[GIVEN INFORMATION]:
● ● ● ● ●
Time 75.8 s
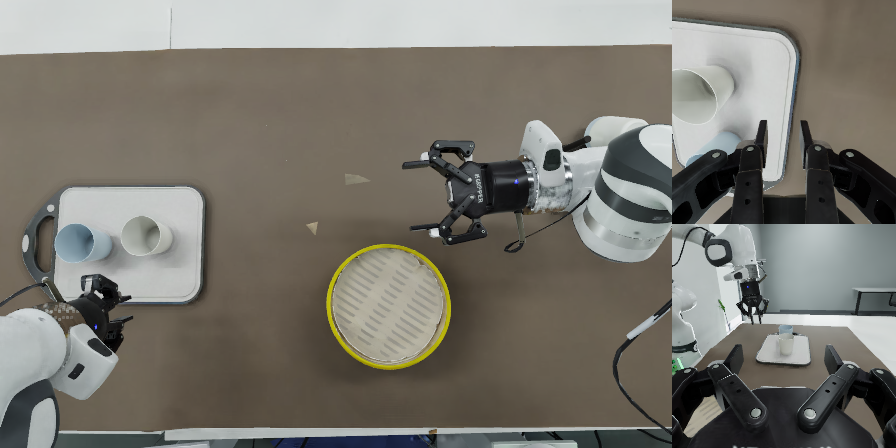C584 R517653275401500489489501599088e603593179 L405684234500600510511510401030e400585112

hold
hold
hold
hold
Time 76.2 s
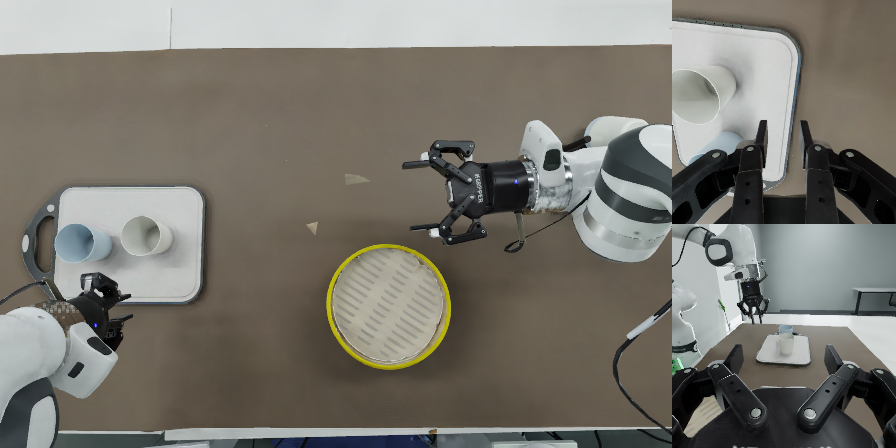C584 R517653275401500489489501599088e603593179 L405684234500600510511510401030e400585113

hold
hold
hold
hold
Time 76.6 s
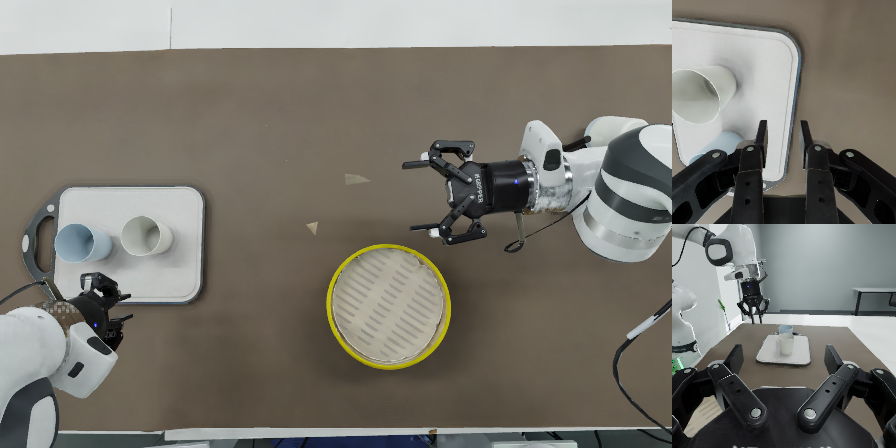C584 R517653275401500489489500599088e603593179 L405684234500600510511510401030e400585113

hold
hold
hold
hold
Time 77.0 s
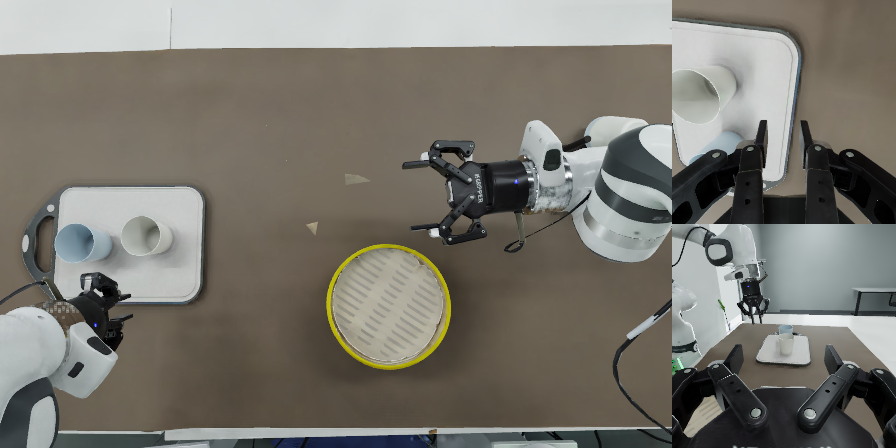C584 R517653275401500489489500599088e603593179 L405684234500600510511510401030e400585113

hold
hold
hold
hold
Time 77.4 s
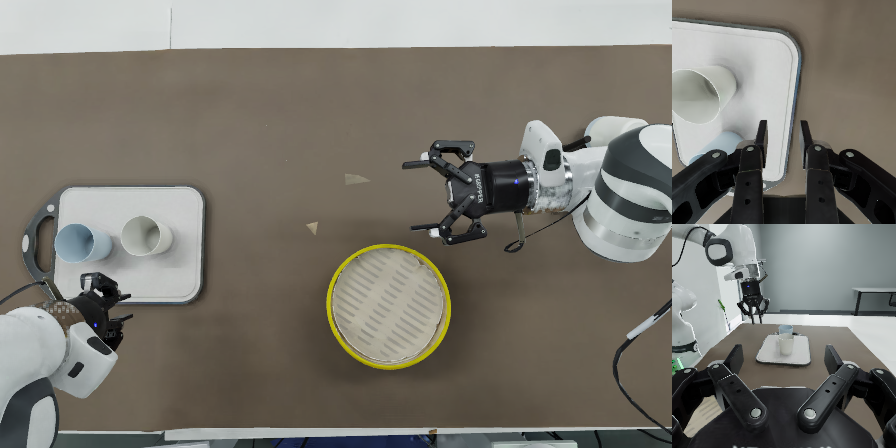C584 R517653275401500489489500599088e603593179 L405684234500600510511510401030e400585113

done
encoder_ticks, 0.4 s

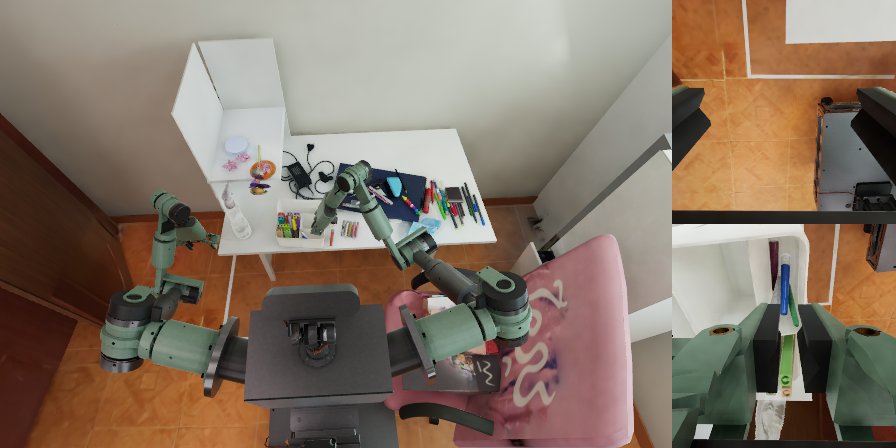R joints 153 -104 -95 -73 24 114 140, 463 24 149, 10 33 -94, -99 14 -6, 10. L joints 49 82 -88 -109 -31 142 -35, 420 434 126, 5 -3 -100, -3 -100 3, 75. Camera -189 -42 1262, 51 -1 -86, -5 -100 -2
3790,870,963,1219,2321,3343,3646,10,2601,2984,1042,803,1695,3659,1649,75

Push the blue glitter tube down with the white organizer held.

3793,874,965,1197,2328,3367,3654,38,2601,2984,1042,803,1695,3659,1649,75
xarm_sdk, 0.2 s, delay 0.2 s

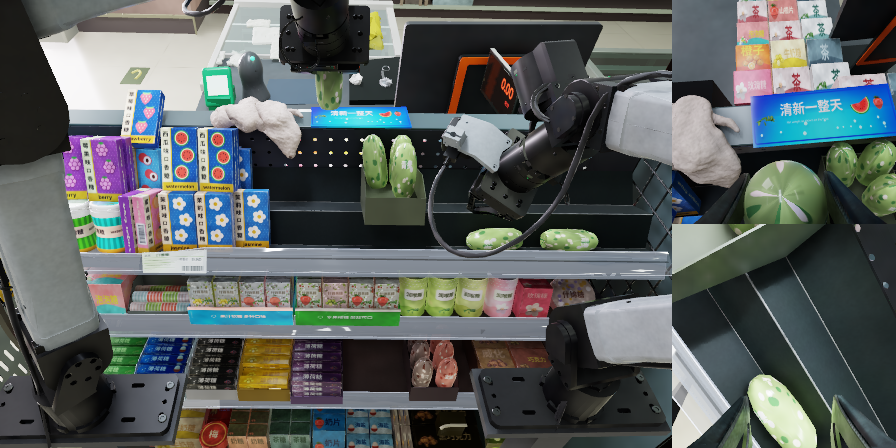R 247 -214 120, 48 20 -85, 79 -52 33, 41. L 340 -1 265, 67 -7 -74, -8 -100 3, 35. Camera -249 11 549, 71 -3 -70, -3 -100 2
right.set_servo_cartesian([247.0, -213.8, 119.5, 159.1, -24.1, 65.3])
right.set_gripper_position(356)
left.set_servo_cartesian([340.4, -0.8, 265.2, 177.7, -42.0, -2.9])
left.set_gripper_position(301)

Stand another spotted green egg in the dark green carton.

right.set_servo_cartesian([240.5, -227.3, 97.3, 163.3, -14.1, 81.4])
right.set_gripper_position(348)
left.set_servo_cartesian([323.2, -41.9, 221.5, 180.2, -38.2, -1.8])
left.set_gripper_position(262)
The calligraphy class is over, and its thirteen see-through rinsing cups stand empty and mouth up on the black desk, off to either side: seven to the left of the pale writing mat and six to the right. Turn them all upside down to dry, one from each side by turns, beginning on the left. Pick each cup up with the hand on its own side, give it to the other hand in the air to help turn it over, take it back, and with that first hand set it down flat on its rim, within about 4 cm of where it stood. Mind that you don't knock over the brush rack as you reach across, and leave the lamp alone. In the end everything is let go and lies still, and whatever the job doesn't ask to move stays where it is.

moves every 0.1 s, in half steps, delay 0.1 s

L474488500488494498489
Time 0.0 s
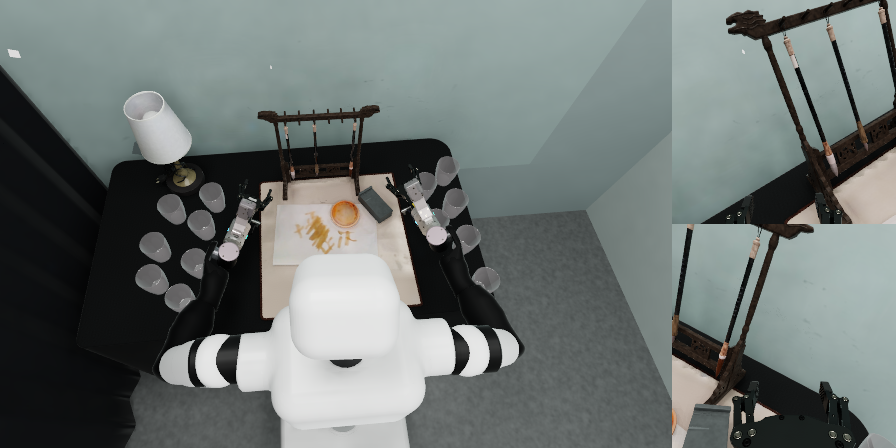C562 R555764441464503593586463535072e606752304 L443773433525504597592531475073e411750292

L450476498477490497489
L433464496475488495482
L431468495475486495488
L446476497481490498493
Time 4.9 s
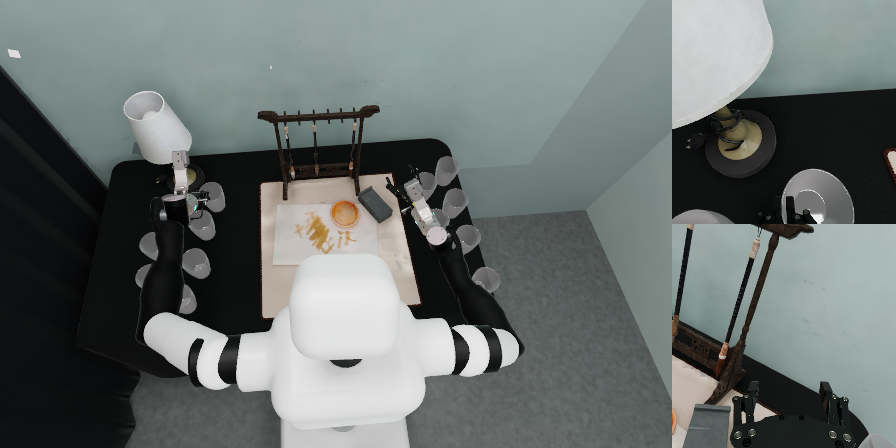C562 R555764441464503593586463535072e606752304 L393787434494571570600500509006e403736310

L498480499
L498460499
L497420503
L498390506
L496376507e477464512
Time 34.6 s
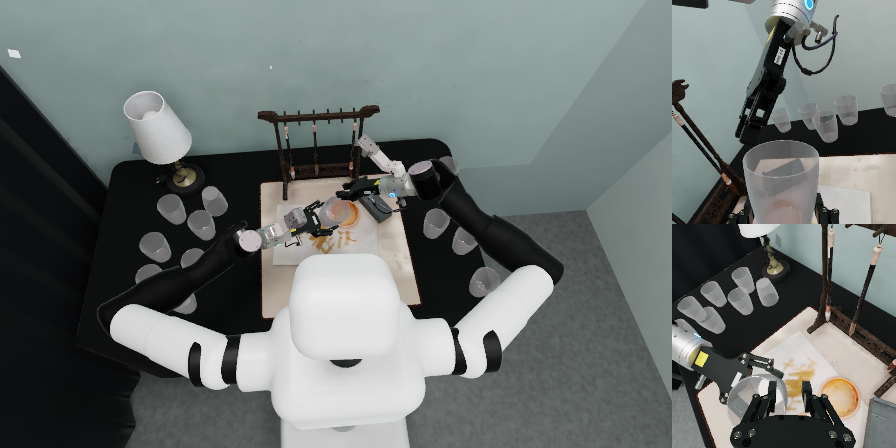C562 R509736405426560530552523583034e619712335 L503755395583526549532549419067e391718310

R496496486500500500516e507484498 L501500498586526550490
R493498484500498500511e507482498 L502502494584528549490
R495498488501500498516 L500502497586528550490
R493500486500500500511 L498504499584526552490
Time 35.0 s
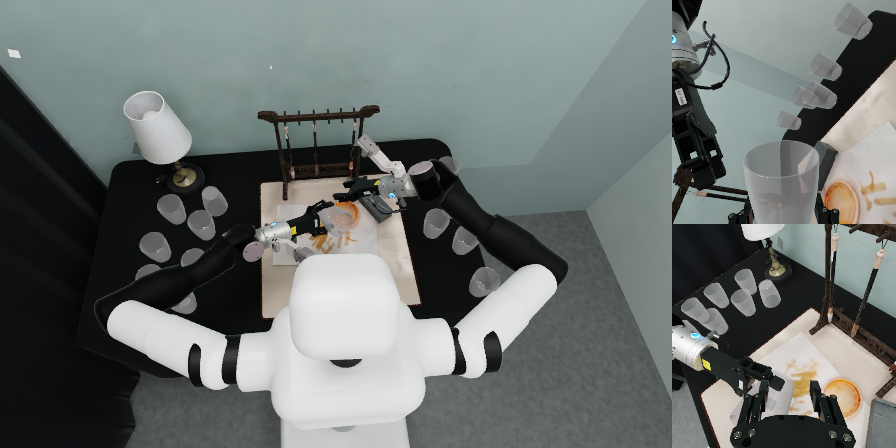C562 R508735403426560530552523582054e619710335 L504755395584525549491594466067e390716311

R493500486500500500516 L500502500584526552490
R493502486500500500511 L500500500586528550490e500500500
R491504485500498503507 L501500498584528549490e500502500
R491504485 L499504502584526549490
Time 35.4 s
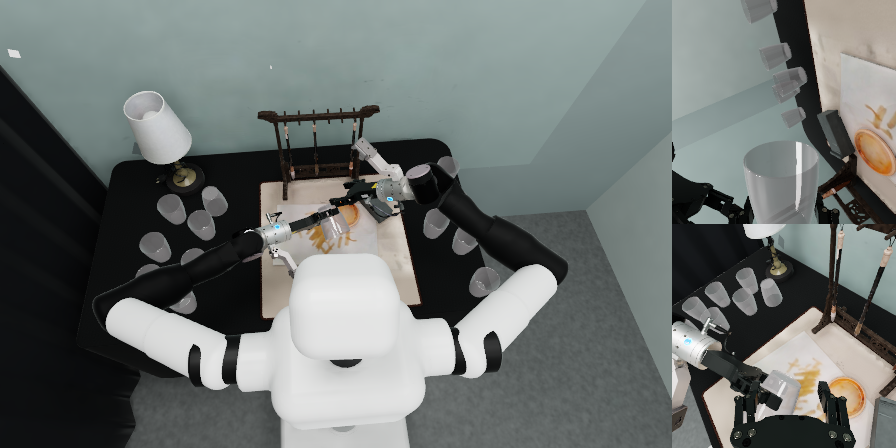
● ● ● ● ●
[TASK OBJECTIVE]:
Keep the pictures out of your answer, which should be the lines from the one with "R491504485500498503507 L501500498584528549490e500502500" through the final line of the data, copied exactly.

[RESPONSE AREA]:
R491504485500498503507 L501500498584528549490e500502500
R491504485 L499504502584526549490
Time 35.4 s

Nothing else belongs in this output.